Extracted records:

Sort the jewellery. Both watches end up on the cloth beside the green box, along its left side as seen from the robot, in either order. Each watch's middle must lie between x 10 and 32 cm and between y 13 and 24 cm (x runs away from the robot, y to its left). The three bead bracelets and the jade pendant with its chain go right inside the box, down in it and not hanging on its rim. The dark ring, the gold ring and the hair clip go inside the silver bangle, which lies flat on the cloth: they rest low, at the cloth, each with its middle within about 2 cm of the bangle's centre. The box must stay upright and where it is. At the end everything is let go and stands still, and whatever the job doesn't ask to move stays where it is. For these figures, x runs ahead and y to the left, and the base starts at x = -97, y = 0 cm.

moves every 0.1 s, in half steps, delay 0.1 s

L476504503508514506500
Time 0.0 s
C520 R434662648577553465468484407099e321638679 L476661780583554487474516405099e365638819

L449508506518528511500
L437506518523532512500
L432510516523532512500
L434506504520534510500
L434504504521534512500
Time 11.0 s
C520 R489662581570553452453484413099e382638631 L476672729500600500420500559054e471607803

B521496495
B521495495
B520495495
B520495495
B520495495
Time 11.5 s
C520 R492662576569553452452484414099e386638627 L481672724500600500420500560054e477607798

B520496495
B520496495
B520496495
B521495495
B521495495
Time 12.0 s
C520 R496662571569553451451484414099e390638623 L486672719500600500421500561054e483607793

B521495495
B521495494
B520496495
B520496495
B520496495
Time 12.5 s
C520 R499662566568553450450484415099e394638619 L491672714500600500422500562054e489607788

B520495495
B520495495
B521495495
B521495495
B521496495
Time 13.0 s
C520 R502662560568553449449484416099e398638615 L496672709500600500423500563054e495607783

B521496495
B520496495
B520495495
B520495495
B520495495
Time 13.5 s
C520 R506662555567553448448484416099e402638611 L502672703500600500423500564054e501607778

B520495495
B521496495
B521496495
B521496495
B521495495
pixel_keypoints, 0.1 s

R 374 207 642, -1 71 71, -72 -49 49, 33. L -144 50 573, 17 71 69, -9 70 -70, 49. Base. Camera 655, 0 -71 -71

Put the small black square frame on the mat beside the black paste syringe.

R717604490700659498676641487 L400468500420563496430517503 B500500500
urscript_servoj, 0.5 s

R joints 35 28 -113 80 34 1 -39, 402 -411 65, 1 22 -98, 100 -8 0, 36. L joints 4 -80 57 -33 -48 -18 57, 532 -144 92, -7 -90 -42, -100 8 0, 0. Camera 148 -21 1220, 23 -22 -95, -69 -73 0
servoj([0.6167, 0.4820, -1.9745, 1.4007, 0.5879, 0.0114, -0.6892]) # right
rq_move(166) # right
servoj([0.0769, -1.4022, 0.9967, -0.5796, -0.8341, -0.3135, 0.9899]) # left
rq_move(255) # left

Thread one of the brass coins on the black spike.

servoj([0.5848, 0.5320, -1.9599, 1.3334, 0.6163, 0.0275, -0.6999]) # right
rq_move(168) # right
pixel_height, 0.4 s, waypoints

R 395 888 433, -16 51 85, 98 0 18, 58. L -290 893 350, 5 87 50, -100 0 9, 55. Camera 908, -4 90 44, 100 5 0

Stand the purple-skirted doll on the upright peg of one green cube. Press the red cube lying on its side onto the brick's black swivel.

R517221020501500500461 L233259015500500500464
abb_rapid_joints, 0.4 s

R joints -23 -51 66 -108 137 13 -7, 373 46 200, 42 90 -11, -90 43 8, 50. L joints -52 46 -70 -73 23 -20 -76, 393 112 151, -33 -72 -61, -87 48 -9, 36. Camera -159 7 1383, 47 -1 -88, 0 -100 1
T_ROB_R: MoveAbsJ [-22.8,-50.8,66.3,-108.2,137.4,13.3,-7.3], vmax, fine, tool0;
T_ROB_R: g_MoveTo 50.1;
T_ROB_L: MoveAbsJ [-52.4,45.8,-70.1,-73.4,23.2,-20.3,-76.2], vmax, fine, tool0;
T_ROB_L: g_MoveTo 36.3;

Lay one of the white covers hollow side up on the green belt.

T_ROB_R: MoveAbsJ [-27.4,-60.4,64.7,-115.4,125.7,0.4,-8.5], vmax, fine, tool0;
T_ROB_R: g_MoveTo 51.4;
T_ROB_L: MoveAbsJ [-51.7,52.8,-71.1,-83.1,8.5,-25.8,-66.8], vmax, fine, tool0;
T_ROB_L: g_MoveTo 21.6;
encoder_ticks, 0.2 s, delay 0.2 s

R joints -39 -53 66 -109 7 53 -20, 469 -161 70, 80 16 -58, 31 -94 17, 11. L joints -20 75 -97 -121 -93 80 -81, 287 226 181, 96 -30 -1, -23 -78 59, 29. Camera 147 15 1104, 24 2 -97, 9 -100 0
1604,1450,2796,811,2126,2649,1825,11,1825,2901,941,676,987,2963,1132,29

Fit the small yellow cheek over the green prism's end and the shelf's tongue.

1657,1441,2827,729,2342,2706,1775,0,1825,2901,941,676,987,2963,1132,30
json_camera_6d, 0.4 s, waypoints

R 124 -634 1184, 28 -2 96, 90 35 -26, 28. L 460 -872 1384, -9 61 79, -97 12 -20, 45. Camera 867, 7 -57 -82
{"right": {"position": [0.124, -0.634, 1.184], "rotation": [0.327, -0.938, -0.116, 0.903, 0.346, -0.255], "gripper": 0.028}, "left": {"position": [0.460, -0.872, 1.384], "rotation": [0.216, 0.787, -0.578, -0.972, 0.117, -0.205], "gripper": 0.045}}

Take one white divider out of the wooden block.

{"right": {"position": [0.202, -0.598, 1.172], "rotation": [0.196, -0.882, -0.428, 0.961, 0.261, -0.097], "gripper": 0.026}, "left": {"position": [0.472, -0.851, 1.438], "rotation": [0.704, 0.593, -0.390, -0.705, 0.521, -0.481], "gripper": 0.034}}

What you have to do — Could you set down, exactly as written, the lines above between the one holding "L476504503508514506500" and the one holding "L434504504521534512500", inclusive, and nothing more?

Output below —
L476504503508514506500
Time 0.0 s
C520 R434662648577553465468484407099e321638679 L476661780583554487474516405099e365638819

L449508506518528511500
L437506518523532512500
L432510516523532512500
L434506504520534510500
L434504504521534512500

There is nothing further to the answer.